Weiterhin regionale Unterschiede bei allen drei Personengruppen

Bei allen drei Personengruppen sind weiterhin signifikante regionale Unterschiede zu beobachten. Die Impfquoten von Schülerinnen und Schülern, Lehrerinnen und Lehrern sowie Studierende fallen in Ostösterreich – in Wien, Niederösterreich und dem Burgenland – höher aus als im Westen. So sind Ende November bereits fast zwei Drittel (65 Prozent) aller Schülerinnen und Schüler mit Hauptwohnsitz im Burgenland geimpft, gefolgt von Niederösterreich (61 Prozent) und Wien (59 Prozent). Ähnlich fällt das Bild bei den Studierenden aus, wobei hier die Bundesländer Niederösterreich und Wien mit je 87 Prozent die höchsten Impfquoten aufweisen. Bei den Lehrerinnen und Lehrern sind es vor allem jene aus dem Burgenland (knapp 91 Prozent), Wien (88 Prozent) und der Steiermark (86 Prozent), die beim Impfen die Nase vorne haben. Dagegen liegen die Impfquoten in den Bundesländern Salzburg, Kärnten und Oberösterreich bei allen drei Personengruppen unter dem jeweiligen Österreichschnitt.

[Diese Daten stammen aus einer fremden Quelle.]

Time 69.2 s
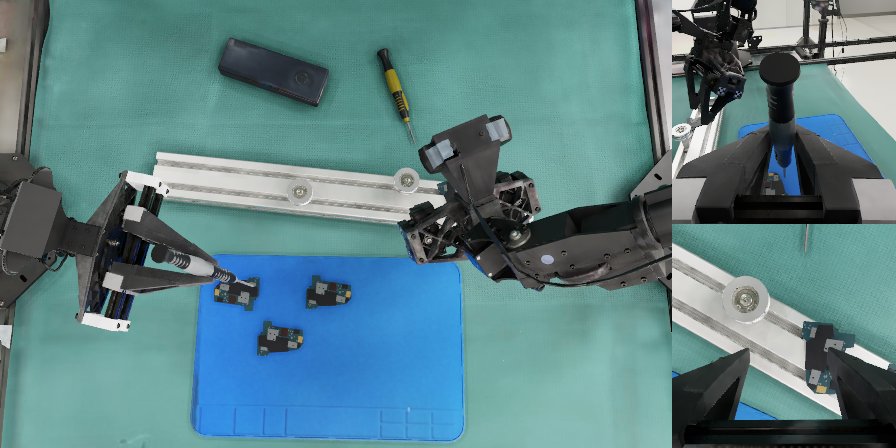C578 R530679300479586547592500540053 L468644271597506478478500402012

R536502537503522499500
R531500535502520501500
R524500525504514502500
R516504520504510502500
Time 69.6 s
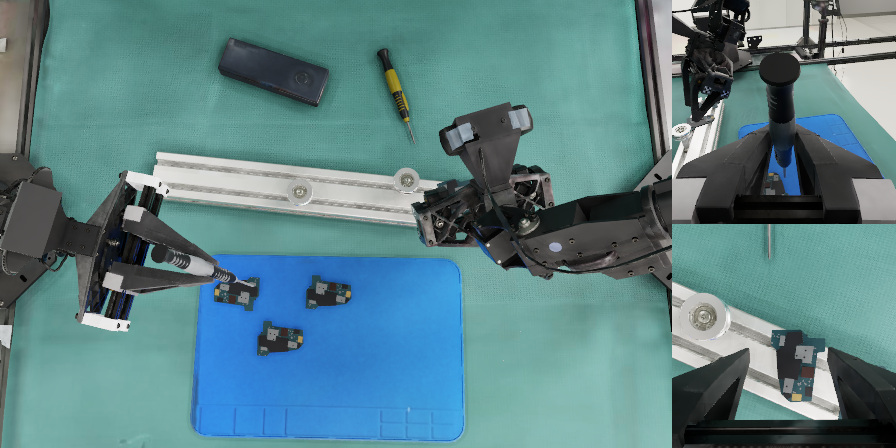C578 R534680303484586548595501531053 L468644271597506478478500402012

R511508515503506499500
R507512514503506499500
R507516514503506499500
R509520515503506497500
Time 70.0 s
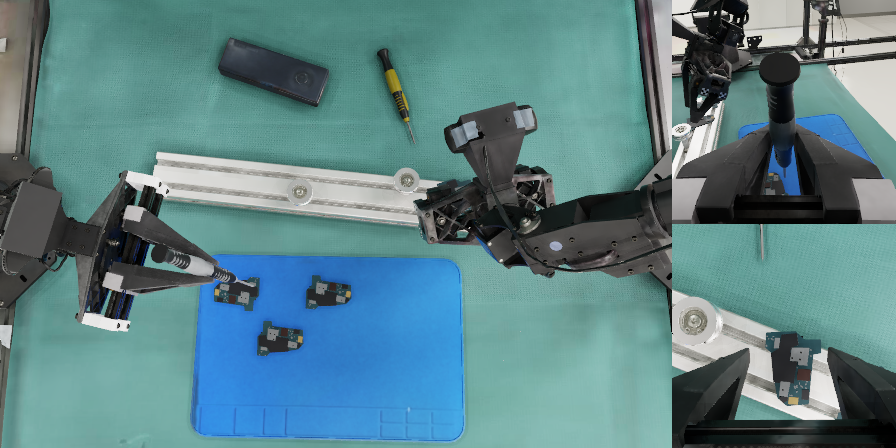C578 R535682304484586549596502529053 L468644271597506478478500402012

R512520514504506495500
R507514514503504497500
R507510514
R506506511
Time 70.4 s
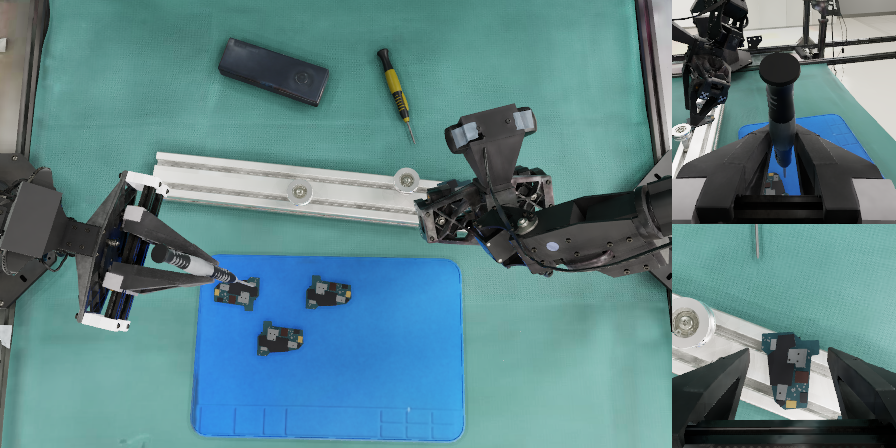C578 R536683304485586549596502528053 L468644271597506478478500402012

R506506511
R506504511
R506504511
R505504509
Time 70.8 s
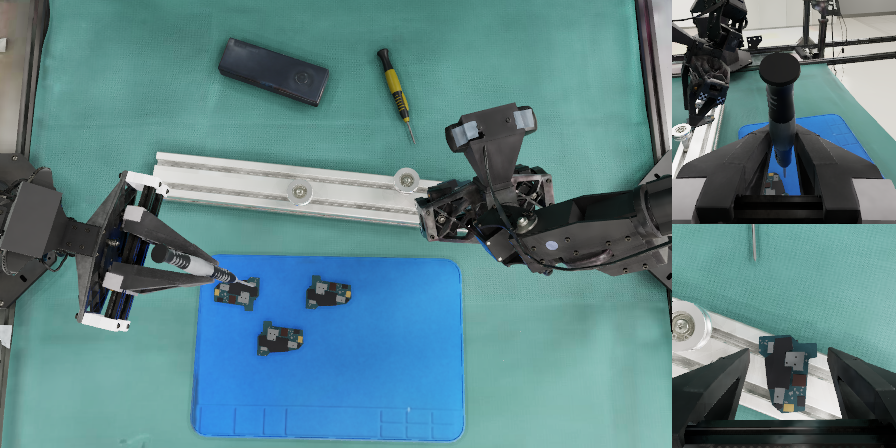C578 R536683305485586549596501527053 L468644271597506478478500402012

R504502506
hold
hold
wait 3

Je höher der Ausbildungsgrad bzw. die Schulstufe, desto höher die Impfquote

Und noch eine Gemeinsamkeit in allen drei Personengruppen fällt auf – der Zusammenhang der Impfquote mit dem jeweiligen Ausbildungsgrad. Sowohl bei den Schülerinnen und Schülern, als auch bei den Lehrerinnen und Lehrern ist die Impfquote derjenigen, die sich in der Sekundarstufe II befinden, also der AHS oder der BHS, signifikant höher als in der Sekundarstufe I.

In Zahlen drückt sich das folgendermaßen aus:

  • Schülerinnen und Schüler der Sekundarstufe II sind zu 64 Prozent, also zu fast zwei Drittel geimpft, wobei Schülerinnen und Schüler an der AHS-Oberstufe mit 72 Prozent die größte Impfbereitschaft aufweisen. Die Impfquote von Schülerinnen und Schülern in der Sekundarstufe I liegt dagegen deutlich darunter, bei insgesamt 37 Prozent, wobei diejenigen, die in die AHS-Unterstufe gehen, deutlich häufiger geimpft sind (49 Prozent) als ihre Alterskameradinnen und -kameraden an den Mittelschulen (30 Prozent).
  • Ähnlich sieht es bei den Lehrerinnen und Lehrern aus, die zu mehr als 90 Prozent geimpft sind, wenn sie in einer AHS im Klassenzimmer stehen. Dagegen fallen die Impfquoten weitaus geringer aus, wenn sie an einer Mittelschule (knapp 85 Prozent) oder an einer Volksschule (knapp 82 Prozent) unterrichten.
  • Auch bei den Studierenden liegt die aktuelle Impfrate bei Doktoratsstudierenden mit mittlerweile 89 Prozent am höchsten, während sie bei den Bachelorstudierenden 86 Prozent beträgt. Absolute Spitzenreiter/innen sind aber weiterhin die Medizinstudierenden, deren Impfquote Ende November bei 92 Prozent liegt.